I'll quote Bishop's Pattern Recognition and Machine Learning (2006) in the context of the perceptron, an algorithm that, given two finite subsets of "patterns" $\mathcal{C}_1,\mathcal{C}_2\subseteq \mathbb{R}^D$, finds a hyperplane parametrized by $y(\mathbf{x}):=\mathbf{w}^T\mathbf{x}+w_0=0$ that separates $\mathcal{C}_1$ and $\mathcal{C}_2$ (when possible):
[...] The perceptron criterion [error function to be minimized] is therefore given by \begin{equation}\tag{4.54} E_P(\mathbf{w}) = -\sum_{n\in\mathcal{M}}\mathbf{w}^T\phi_n t_n \end{equation} where $\mathcal{M}$ denotes the set of misclassified patterns. [...] We now apply the stochastic [or sequential] gradient descent algorithm to this error function. The change in weight [$\mathbf{w}$] is then given by \begin{equation}\tag{4.55} \mathbf{w}^{(\tau +1)}=\mathbf{w}^\tau - \eta\nabla E_P(\mathbf{w})=\mathbf{w}^\tau +\eta\phi_n t_n \end{equation} where $\eta$ is the learning rate parameter and $\tau$ is an integer that indexes the step of the algorithm. [...] Note that, as the weight vector evolves during training, the set of patterns that are missclassified will change.

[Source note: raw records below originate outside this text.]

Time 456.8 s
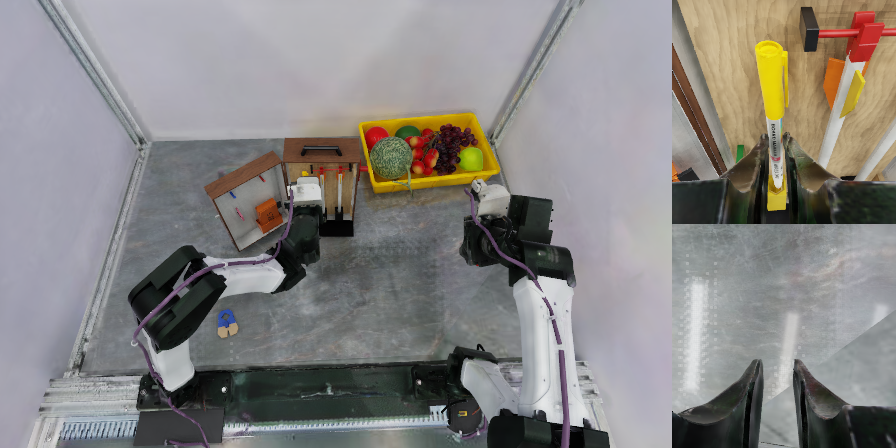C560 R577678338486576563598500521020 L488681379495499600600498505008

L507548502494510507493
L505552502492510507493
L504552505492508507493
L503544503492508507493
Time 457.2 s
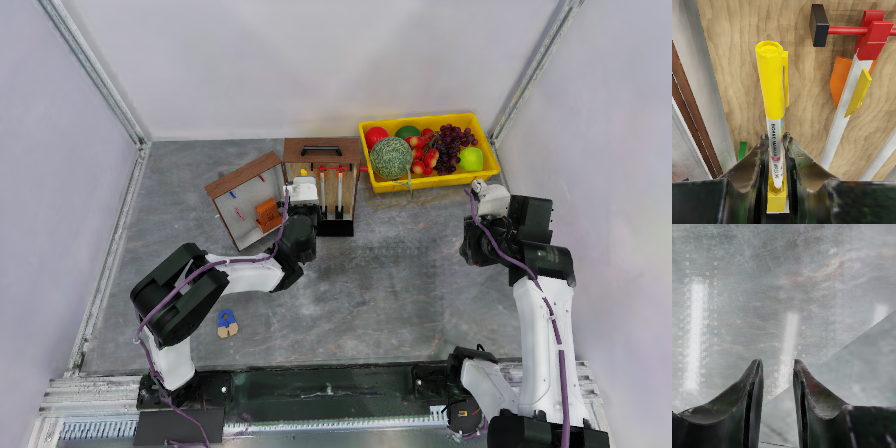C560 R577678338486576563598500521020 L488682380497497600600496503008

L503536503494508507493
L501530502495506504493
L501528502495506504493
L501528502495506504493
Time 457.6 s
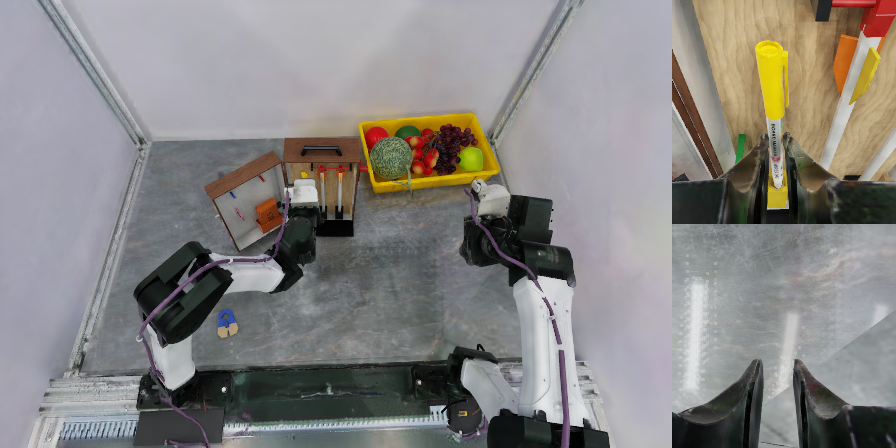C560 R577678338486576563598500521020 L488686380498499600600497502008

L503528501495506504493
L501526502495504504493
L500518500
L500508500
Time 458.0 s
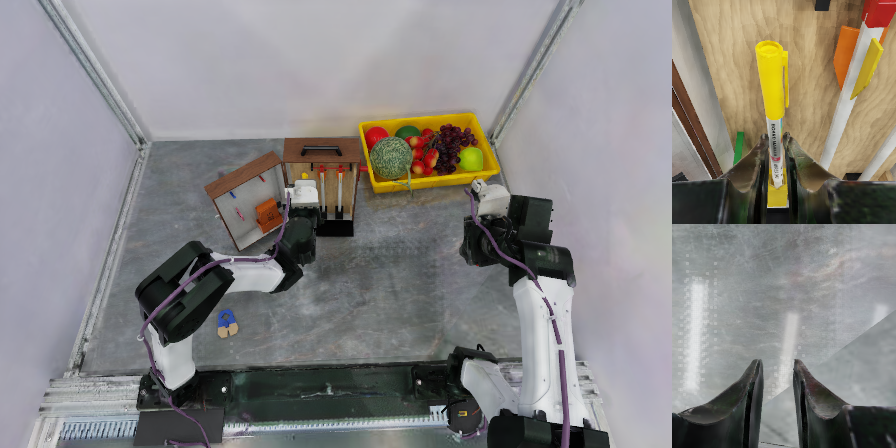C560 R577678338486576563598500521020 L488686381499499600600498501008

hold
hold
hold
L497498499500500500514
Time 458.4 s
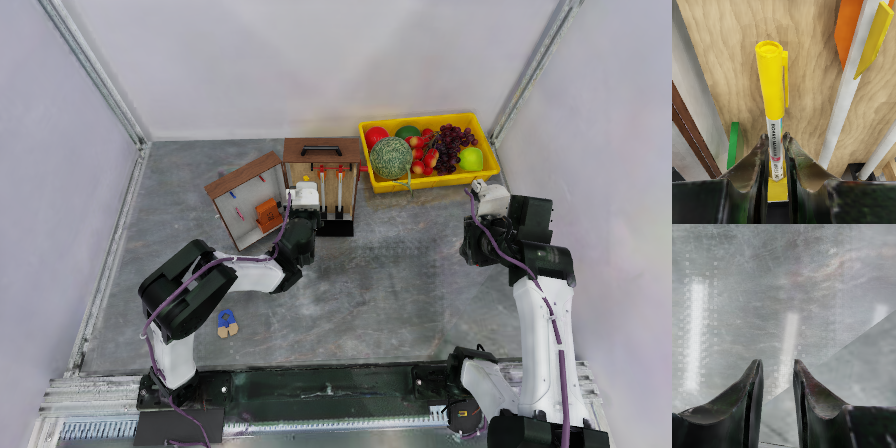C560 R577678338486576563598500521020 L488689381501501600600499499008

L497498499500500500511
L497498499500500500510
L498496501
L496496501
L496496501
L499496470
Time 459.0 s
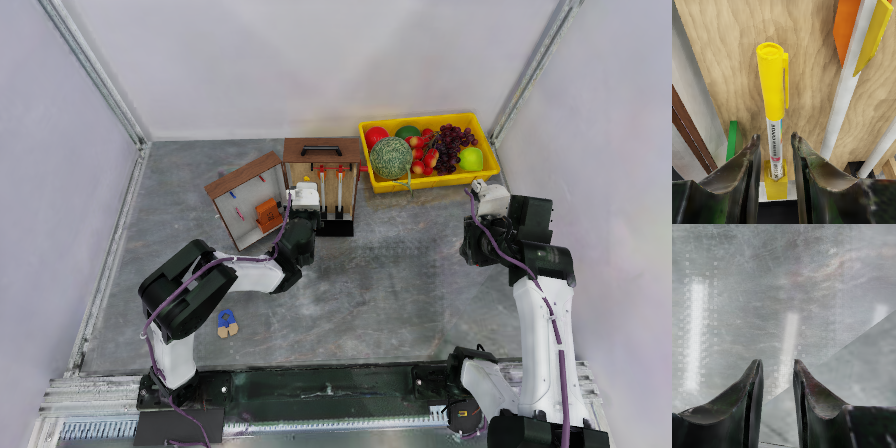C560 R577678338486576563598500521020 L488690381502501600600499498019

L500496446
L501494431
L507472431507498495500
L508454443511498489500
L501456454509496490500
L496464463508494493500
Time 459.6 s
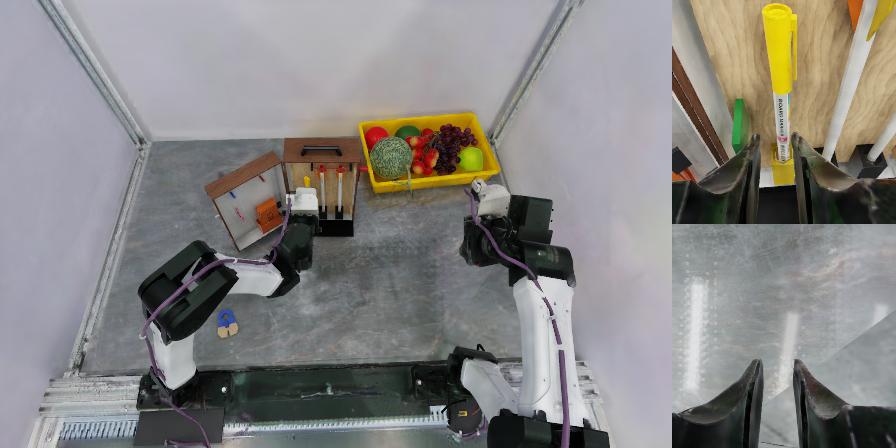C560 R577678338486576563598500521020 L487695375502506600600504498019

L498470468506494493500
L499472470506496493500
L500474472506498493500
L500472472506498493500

How does $\nabla E_P(\mathbf{w}) = -\phi_n t_n$?
As Bishop mentions, $\mathcal{M}$ depends on the choice of $\mathbf{w}$ so the gradient doesn't commute with $\sum_{n\in \mathcal{M}}$. Furthermore, what does $n$ mean in this context? $n$, in the sum that defines $E_P(\mathbf{w})$, takes the role of an indexation variable so I don't see how one could then use it outside of the sum.
Equation 4.55 is very misleading. The paragraph after your excerpt does a better job of explaining the author's intent.
In stochastic gradient descent, instead of using the gradient of the entire error function, you choose one of the data points $x_n$ evaluate the gradient of the individual addend of the error function corresponding to that data point. For your $E_P$ function, this becomes $$\begin{cases}0 & n \notin \mathcal{M} \\ -\phi_n t_n & n \in \mathcal{M}\end{cases}$$
So the update is essentially $\mathbf{w}^{\tau + 1} \gets \mathbf{w} - \eta \phi_n t_n \mathbf{1}_{n \in \mathcal{M}}$, which matches the plain English description above.
Equation 4.55 is misleading in two ways: (1) it suggests that it is using the full gradient $\nabla E_P$ as the step, when it is actually using the stochastic gradient method, and (2) it only applies for the case when $n \in \mathcal{M}$.